Este sistema, que no es más que una versión actualizada del método socrático, es especialmente útil a la hora de forjar una mentalidad científica y una visión del universo basada en aquello que podemos responder con pruebas y argumentos. El objetivo es conseguir que la persona consiga desentrañar un problema haciendo una aproximación a todas sus posibles causas y descartando aquello que no tiene sentido. Es decir, formar detectives ‘bajitos’. Mario Livio cuenta en su libro una anécdota maravillosa sobre un trabajo de fin de curso de su hija en la asignatura de ciencias. Debía encontrar un asunto que fuera de su interés y que pudiera resolver con experimentos y escrutando el problema a partir de los datos. Y a la niña se le ocurrió poner a prueba un anuncio de un lápiz de labios que por la época reclamaba ser el más duradero después de muchos besos. De modo que diseñó un experimento que consistía en pintarse los labios con pintalabios de diferentes marcas y realizar series de besos sobe hojas en blanco para ver cuántos era capaz de dar con cada uno. No es para premio Nobel, pero es una manera de aprender a resolver problemas y obtener información fiable.
Les hemos dado las llaves de la gran biblioteca del saber, pero no les hemos proporcionado ningún criterio
Lo preocupante para algunos expertos y educadores es que este es el espíritu que, salvo excepciones, nos olvidamos de inculcar a los estudiantes. Hay quien señala que en la enseñanza de la propia ciencia se está cayendo en el error de creer que basta con saber los nombres de los fenómenos y responder bien a un test para entenderlos en todas sus dimensiones.

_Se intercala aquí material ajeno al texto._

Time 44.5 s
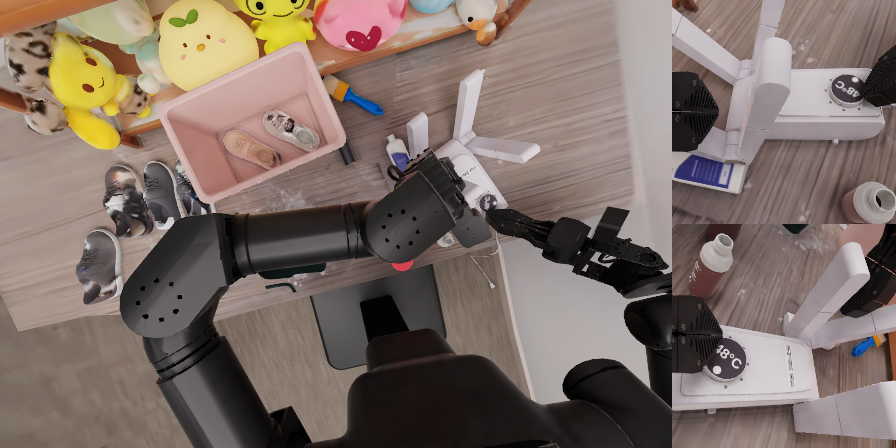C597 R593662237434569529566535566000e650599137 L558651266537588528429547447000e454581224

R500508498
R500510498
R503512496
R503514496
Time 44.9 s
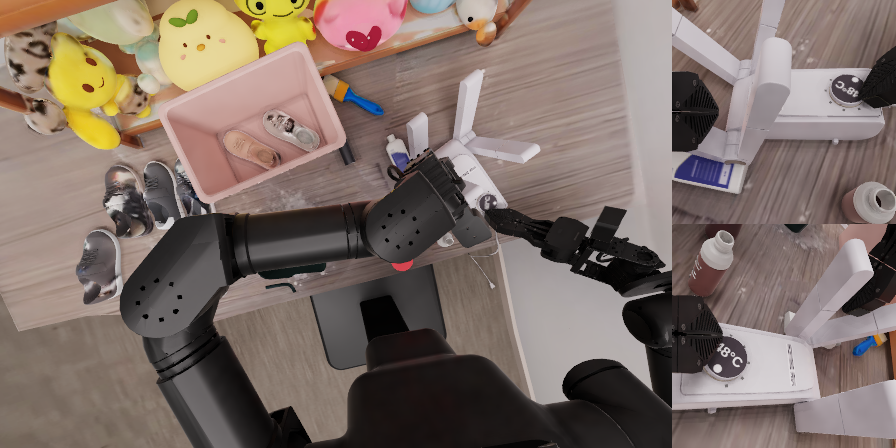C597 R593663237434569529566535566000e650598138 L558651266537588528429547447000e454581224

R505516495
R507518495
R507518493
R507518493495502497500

Hace unos días, sin ir mas lejos, desde la Royal Society se ponía en cuestión la forma en que la ciencia se enseña en las escuelas británicas y se pedía que se ponga el acento en la parte experimental y lúdica, como se hace con la música y las artes plásticas, más que en la parte meramente práctica y mecánica que no les incita a seguir tirando del hilo.

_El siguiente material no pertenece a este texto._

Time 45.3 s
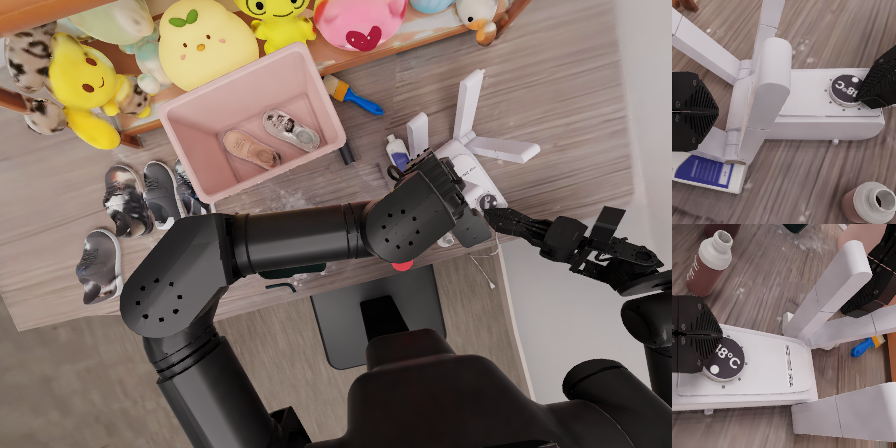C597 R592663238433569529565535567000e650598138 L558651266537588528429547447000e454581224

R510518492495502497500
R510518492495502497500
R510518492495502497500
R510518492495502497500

Es esta dificultad para desarrollar la curiosidad o hacer las preguntas adecuadas la que puede estar lastrando a su vez la capacidad de los estudiantes para desenvolverse en el entorno tecnológico. Cuando un chico entra en Google a hacer una búsqueda o en Facebook a consultar una duda, no tiene elementos para distinguir los datos fiables de la basura simplemente porque no le hemos enseñado a desentrañar un problema a partir de la pura curiosidad. Es como si les hubiéramos dado las llaves de la gran biblioteca del saber, pero no les hubiéramos proporcionado ningún criterio para filtrar los contenidos ni encontrar aquello que les pueda ser útil. No solo necesitan saber cosas- que es necesario - sino saber cómo pueden adquirir nuevos conocimientos sin que les cuelen una patraña. Tal vez hace falta que cambiemos el enfoque y que, como dice Blewett, enseñemos a los niños a valorar las preguntas incluso más de lo que lo valoran las respuestas. Y que dejemos de darles la vida resuelta para que puedan enfrentarse a sus propios enigmas.